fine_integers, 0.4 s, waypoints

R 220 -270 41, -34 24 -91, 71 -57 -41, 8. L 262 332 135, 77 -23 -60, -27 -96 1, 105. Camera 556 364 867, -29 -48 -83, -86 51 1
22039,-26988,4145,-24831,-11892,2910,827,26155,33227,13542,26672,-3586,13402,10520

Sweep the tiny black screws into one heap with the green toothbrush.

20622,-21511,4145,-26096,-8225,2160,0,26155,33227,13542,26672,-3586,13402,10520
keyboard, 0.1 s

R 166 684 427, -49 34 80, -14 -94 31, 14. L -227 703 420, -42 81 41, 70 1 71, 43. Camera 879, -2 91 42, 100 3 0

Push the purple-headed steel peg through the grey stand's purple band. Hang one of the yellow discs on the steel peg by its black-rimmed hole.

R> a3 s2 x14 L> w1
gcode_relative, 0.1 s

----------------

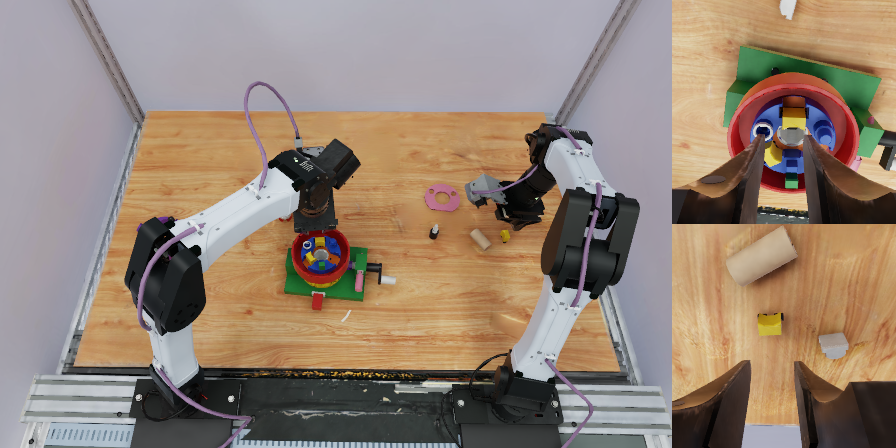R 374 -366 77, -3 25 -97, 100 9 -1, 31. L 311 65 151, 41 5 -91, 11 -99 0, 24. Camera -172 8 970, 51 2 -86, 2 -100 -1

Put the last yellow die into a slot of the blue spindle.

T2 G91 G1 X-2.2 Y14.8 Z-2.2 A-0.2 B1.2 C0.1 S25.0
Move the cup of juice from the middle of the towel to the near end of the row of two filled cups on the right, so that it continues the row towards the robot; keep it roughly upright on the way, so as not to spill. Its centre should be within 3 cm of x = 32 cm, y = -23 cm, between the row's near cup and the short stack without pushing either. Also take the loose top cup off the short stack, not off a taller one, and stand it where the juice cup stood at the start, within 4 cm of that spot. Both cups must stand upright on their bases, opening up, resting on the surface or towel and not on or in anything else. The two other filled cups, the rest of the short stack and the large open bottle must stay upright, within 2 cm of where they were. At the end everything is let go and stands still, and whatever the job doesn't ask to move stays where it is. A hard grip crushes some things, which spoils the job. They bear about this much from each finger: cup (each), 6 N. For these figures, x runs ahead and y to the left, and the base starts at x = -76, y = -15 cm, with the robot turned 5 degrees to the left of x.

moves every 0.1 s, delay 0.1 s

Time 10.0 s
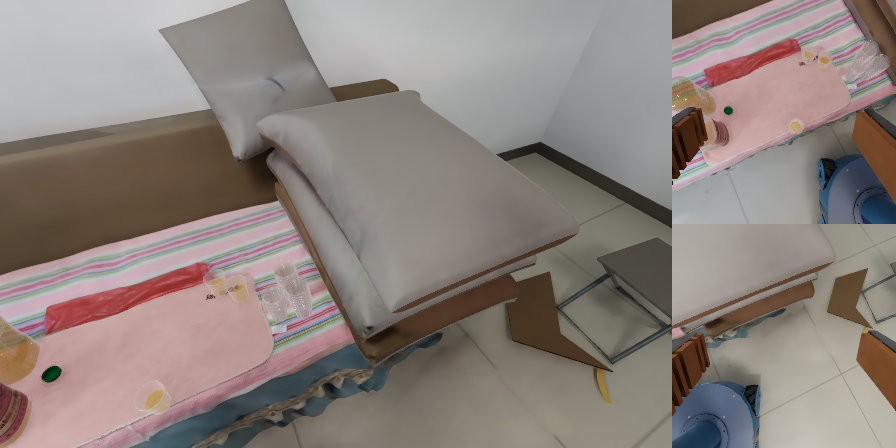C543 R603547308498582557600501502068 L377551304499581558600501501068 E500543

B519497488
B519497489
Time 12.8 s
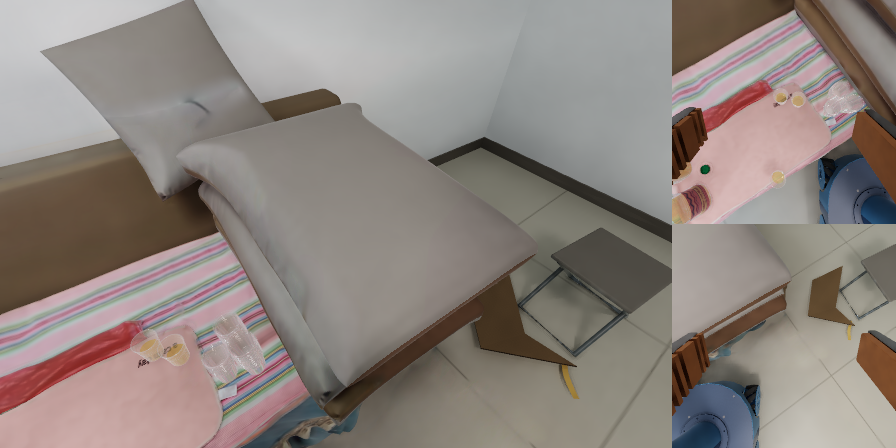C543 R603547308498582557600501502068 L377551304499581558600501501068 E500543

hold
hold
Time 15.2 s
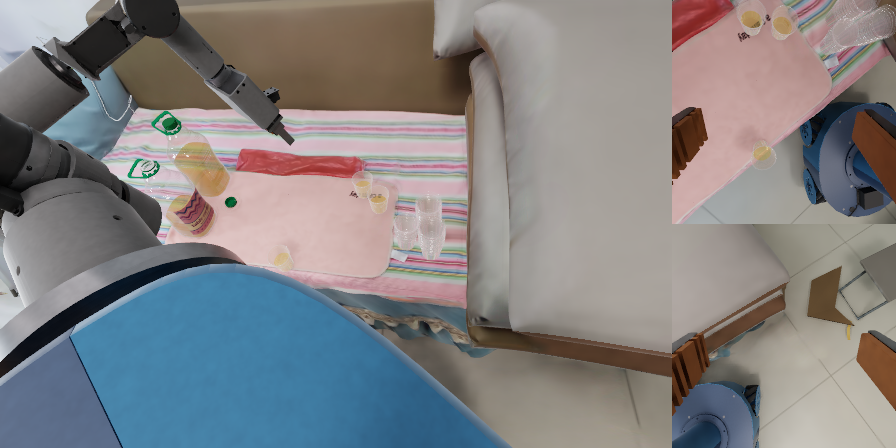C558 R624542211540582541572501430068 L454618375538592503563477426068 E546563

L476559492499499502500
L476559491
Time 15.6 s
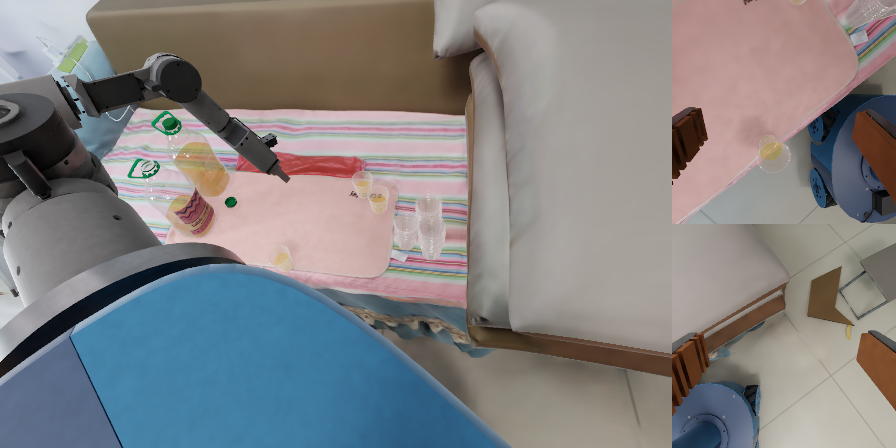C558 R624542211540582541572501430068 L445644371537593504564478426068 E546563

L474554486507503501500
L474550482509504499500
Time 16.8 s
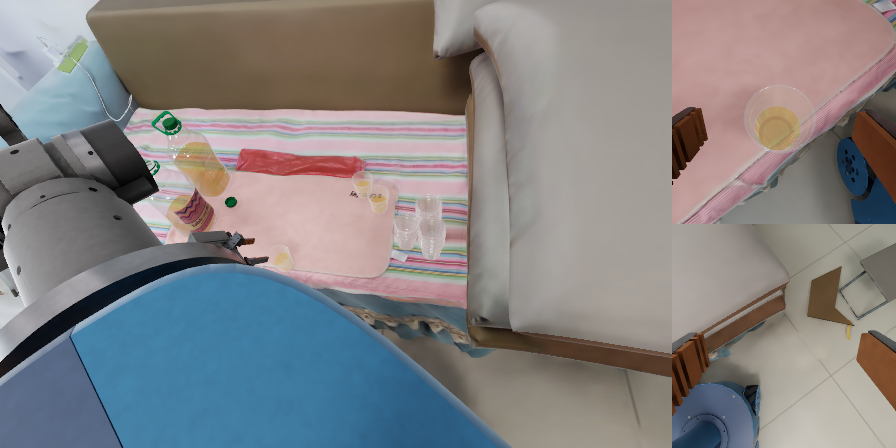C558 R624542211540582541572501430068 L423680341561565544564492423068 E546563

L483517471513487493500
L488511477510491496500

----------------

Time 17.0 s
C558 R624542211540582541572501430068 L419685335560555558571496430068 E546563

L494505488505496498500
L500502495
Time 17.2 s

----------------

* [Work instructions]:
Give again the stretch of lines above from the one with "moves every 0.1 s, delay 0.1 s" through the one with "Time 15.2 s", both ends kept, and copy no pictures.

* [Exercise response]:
moves every 0.1 s, delay 0.1 s

Time 10.0 s
C543 R603547308498582557600501502068 L377551304499581558600501501068 E500543

B519497488
B519497489
Time 12.8 s
C543 R603547308498582557600501502068 L377551304499581558600501501068 E500543

hold
hold
Time 15.2 s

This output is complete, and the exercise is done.